Surging oil prices caused by the ongoing Iran conflict are triggering widespread economic strain, threatening a global slowdown as businesses from the U.S. to India struggle with rising costs.
In California, Kevin Kelly, owner of Emerald Packaging, faces skyrocketing plastic resin prices, which have nearly doubled from 45 cents to 85 cents per pound in weeks. The sharp increase has forced him to consider invoking force majeure on contracts his company cannot afford to fulfill.
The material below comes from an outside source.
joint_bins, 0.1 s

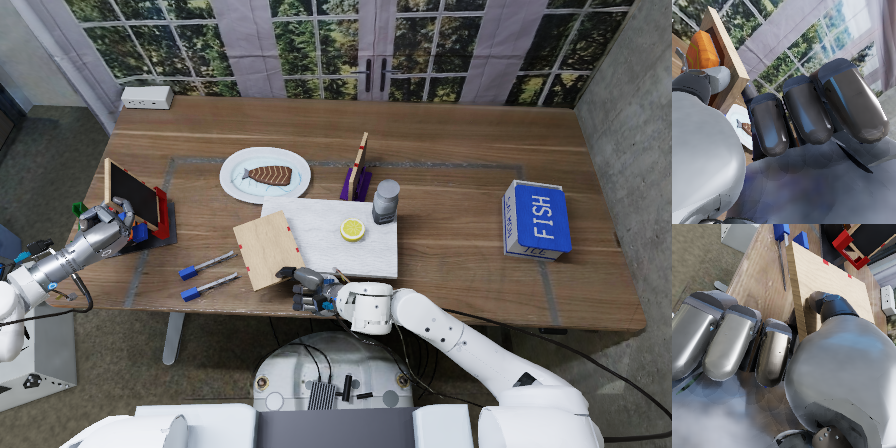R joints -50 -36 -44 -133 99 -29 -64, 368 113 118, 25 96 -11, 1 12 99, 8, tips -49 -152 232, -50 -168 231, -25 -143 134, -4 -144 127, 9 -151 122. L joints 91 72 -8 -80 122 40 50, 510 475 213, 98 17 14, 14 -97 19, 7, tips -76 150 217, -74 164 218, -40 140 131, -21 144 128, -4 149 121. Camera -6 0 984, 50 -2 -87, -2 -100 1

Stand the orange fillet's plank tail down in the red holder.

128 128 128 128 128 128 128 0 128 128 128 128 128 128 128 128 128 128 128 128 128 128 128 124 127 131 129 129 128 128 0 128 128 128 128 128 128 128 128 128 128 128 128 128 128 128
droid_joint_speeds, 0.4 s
Thousands of miles away in India, gas shortages have forced dozens of aluminum extrusion plants to close, disrupting exports. In the U.K., farmers are rationing fertilizer stocks amid soaring prices, highlighting the ripple effects on food production.
Oil Supply Shock
The war in Iran’s sixth week has disrupted nearly 20% of global oil supplies due to Tehran limiting shipments through the Strait of Hormuz. Brent crude has remained above $100 per barrel for over three weeks, rising more than 50% from pre-war levels of about $70. Experts warn that prices above $110–$120 per barrel could sharply escalate recession risks.
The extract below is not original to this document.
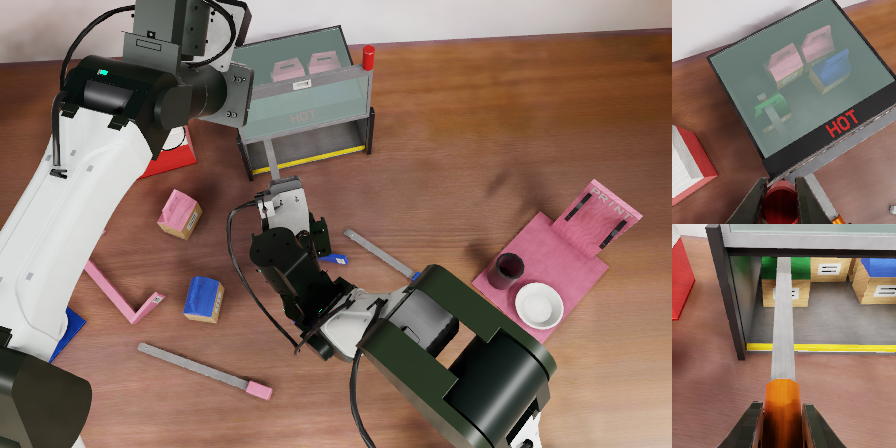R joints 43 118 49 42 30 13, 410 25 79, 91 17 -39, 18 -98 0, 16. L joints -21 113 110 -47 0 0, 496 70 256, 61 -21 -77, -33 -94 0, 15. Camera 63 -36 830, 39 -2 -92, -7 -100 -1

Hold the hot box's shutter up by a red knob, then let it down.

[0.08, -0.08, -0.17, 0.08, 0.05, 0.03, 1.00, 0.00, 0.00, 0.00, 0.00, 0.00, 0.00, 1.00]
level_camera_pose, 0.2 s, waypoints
Citi’s Nathan Sheets, a former U.S. Treasury official, said: “As this shock gets bigger, the risks of recession rise significantly…certain economic activities may no longer be justifiable, leading to a sharper pullback.”
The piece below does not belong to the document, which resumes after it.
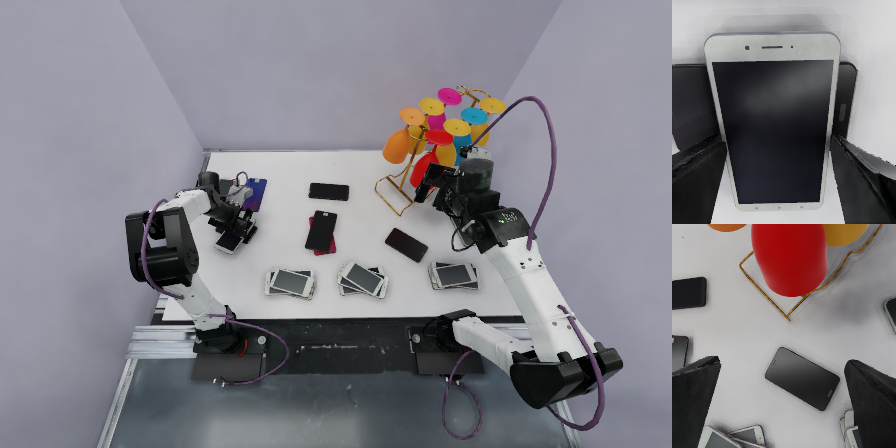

Even with a swift resolution, damage to Gulf refineries, ports, and storage facilities means higher prices could persist for months. Analysts predict oil could remain between $100–$190 per barrel for the year if supply disruptions continue.
Uneven Impact Across Regions
Europe and parts of Asia are particularly exposed. In the U.K., the OECD has lowered its 2026 growth forecast to 0.7%, the steepest downgrade of any major economy. Indian aluminum exports are curtailed due to gas shortages, potentially driving global price increases for construction materials, solar panels, and consumer goods.
China and the U.S. are relatively better positioned. China’s lower dependence on Gulf oil and electrified infrastructure cushions the impact. The U.S., now a net energy exporter, faces rising costs for consumers but gains for domestic energy firms. Nonetheless, prolonged high oil prices could dampen spending in food service, travel, and lodging, with consumer growth projected to slow to around 1% this year.
Long-Term Consequences
Even if the conflict ends abruptly, supply chain disruptions in plastics, chemicals, and energy will continue affecting businesses globally for months. Kelly warned: “You could end the war tomorrow and the price increases will still continue…we’ve created huge problems that will play out over the next several months.”
Analysts emphasize that the duration of the Iran conflict is critical: the longer it persists, the greater the risk of a global economic slowdown or recession, as inflation and supply shortages ripple across multiple sectors.